Environ 30% des personnes qui ont frôlé la mort, soit
par accident, soit par maladie, rapportent un récit de NDE,
selon des enquêtes américaines. Mais l'expérience
peut survenir par peur de la mort : avant un accident. On recueille
beaucoup plus de témoignages ces dernières années
grâce notamment aux techniques de réanimation
cardio-respiratoire et aux capacités d'interventions rapides
des secours. Mais les récits remontent à
l'Antiquité (Platon : mythe d'Er). Des rapprochements ont
été effectués avec les descriptions tirées
des " Livres des morts " tibétains et égyptiens.
Sensations/impressions
- Sortie du corps (décorporation, OBE) : le " moi ",
ou le " je " est situé hors du corps. Il peut voir,
entendre et se déplacer. Sensations de surprise, mais surtout
de paix, de bien-être et de familiarité. Sentiment de
réalité très fort : " plus fort " que
réalité ordinaire. Sensation de compréhension et
d'unité de toutes choses.
- Déplacement dans espace long, sombre, circulaire de type tunnel.
- Arrivée dans la lumière, associée à
sentiment d'amour infini. Notion de transcendance, au-delà de
la réalité ordinaire.
- Déplacement dans, ou " apparition " de, lieux et
paysages " merveilleux ", baignés de lumière.
Rencontre d'entités (êtres de lumières, anges,
proches décédés).
- Revue de vie, complète et " instantanée ",
avec évaluation émotionnelle des actions, surtout de
détails oubliés.
- Décision de retour, prise ou imposée/suggérée.
- Réveil brutal dans le corps ou chemin inverse.
- Transformation de la personnalité, plus altruiste et moins
matérialiste, perte d'angoisse devant la mort,
développement de la spiritualité " non-religieuse
", éventuellement capacités paranormales (voyance,
télépathie, etc.).
Sensation de paix et de bien-être contradictoire avec
impression/certitude d'être mort. Absence de sensation
d'écoulement du temps, et d'espace.
- Décorporation : Sensation d'avoir un corps (de
lumière) ou non : point de conscience qui flotte. Souvent au
plafond d'abord, puis se déplace et traverse les murs.
Perception d'objets. Des témoins ont pu décrire des
appareils, des locaux, des numéros de série, même
en étant arrivés inconscient à l'hôpital.

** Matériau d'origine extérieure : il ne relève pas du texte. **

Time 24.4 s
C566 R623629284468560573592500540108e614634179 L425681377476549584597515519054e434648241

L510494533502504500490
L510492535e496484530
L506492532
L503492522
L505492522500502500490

Ceci a été étudié en laboratoire avec des
résultats mitigés : quelques cas de perception d'une
cible, mais pas 100%. L'expérience hors du corps est
décrite comme très difficilement contrôlable. En
OBE, la réalité semble perçue "
objectivement ", mais " déformée ",
d'où parenté établie avec le rêve lucide.

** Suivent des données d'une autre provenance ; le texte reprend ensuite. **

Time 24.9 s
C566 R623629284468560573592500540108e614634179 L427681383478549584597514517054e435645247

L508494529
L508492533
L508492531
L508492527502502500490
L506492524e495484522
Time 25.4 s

La moindre pensée " crée " une perception (on
parle de forme-pensée), et le sujet change brutalement
d'environnement comme dans le rêve.
Les personnes aveugles font des NDE avec perceptions visuelles.

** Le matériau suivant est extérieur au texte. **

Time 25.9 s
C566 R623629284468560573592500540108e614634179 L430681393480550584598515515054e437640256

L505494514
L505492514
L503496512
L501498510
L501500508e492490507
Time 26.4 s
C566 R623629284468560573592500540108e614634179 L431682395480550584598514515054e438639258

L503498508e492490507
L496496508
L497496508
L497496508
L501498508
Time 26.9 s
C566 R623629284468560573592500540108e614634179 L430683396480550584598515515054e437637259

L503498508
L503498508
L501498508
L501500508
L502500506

La querelle est vivace quant à l'objectivité ou la
subjectivité de l'expérience. Certains chercheurs
proposent une dimension de la conscience ou les deux modes
interfèrent, selon le degré de contrôle
exercé. Méthode : yoga du rêve dans le bouddhisme tibétain.
Plusieurs niveaux de perception plus ou moins objective sont
distingués dans l'hindouisme : différents niveaux de
" vibration " correspondant au centre
énergétique principal sollicité, le chakra,
renvoient à différents " niveaux de
réalité " (astral, mental, causal, etc.)
Perception extra-sensorielle : déplacement dans des
pièces voisines ou déplacement lointain et
instantané, perception de discussions, lecture automatique des
pensées (télépathie).
- Le tunnel n'est pas toujours présent. Ce peut être un
sensation de déplacement, en direction d'une lumière
qui grandit.
- Lumière : " plus puissante que mille soleils ",
mais pas aveuglante. Lumière = amour, sagesse. Sensation de
faire UN avec toutes choses. Egalement en décorporation :
impression d'être l'objet qu'on observe (ex : l'herbe au bord
de la route, ou une feuille sur un arbre).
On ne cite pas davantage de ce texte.